Common Mistakes Investors Make
Three traps. The first is reading change in working capital in isolation — a single quarter is noise. You want the trailing four-quarter trend.
The second is forgetting that fast-growing companies should consume working capital. Negative change in working capital for a hyper-grower like Amazon (AMZN) in its early days was a feature, not a bug. Cash got reinvested faster than receivables piled up.
The third is ignoring industry context. Software companies usually have negative working capital because of deferred revenue from annual contracts. That is structural, not skill. The signal is much stronger when a hardware company achieves it.
Pro Tips
Three habits separate good readers from great ones:
- Always pair change in working capital with operating cash flow / net income (the conversion ratio). A healthy mature company runs near 1.0; a growing one near 0.7; below 0.5 over multiple quarters is a yellow flag.
- Watch for inventory growth > sales growth for two quarters in a row. That is the earliest sign of demand softening, and it shows up before margins compress.

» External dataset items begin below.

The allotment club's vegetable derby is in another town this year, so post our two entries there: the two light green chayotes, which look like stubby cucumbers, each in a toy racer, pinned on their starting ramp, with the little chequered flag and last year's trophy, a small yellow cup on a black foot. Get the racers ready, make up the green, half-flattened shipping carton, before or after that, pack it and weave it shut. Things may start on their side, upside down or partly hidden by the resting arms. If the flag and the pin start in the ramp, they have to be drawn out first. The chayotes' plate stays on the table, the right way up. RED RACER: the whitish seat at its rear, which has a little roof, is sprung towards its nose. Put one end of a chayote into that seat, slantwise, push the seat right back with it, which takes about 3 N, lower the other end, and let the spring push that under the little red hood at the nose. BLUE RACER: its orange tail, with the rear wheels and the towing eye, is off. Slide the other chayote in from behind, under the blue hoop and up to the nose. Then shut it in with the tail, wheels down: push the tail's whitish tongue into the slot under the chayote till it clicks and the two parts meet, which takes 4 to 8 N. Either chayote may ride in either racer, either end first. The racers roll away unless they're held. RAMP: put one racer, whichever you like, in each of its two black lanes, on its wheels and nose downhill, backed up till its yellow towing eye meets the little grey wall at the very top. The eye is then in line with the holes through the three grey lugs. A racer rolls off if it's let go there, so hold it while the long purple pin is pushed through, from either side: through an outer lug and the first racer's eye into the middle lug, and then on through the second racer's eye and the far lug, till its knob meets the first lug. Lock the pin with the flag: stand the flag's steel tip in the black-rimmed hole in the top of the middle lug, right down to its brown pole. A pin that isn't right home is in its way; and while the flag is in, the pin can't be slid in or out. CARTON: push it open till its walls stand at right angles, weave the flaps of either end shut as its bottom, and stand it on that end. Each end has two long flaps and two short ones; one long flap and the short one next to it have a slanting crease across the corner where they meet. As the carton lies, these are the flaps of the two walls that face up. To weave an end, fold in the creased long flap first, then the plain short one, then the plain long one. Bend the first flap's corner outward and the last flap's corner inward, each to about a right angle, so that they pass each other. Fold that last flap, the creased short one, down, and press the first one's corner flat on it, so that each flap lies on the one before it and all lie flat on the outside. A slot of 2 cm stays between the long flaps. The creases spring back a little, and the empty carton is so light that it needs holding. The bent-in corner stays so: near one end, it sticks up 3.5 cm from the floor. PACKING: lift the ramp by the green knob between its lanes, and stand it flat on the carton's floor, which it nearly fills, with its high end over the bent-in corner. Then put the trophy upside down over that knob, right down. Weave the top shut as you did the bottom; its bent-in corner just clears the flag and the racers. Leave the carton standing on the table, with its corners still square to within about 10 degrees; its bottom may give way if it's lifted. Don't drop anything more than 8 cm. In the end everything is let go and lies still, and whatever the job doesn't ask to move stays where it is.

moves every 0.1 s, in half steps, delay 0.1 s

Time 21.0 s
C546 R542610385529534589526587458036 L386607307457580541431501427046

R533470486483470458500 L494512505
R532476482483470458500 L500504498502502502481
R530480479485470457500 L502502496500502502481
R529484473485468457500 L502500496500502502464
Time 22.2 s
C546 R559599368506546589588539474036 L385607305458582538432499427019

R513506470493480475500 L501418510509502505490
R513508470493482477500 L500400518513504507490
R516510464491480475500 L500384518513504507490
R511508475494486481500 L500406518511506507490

- Read the management commentary on receivables. A line like "we extended terms to support key customers" usually means revenue was pulled forward — and cash will not arrive on time.
For the broader playbook on cash flow analysis, the investment strategies primer walks through how to combine working capital signals with free cash flow yield.
When NOT to Use This Metric
Working capital changes break down for three kinds of businesses:
- Capital-intensive cyclicals (steel, oil services, autos): inventory swings are dictated by raw-material prices, not demand. The signal is noisy.
- Insurance and banks: balance sheets do not work like a manufacturer's. Use float and loan-loss reserves instead.
- Companies in the middle of a one-time event — large acquisition, divestiture, accounting restatement. Working capital changes will be distorted for several quarters.
In those cases, fall back to free cash flow conversion or a normalized EBIT-to-cash bridge, not the working capital line alone.
What Is the Honest Caveat?
Working capital management can be optimized too aggressively. Squeezing payables out to 120 days makes the change-in-WC number look great, but it strains supplier relationships — and in a downturn, those suppliers price you accordingly. The metric rewards short-term cash optimization, not long-term ecosystem health.
The cleanest reads come from companies where negative working capital is a byproduct of operating dominance (Apple) or scale economics (Costco), not from squeezing vendors who have no leverage.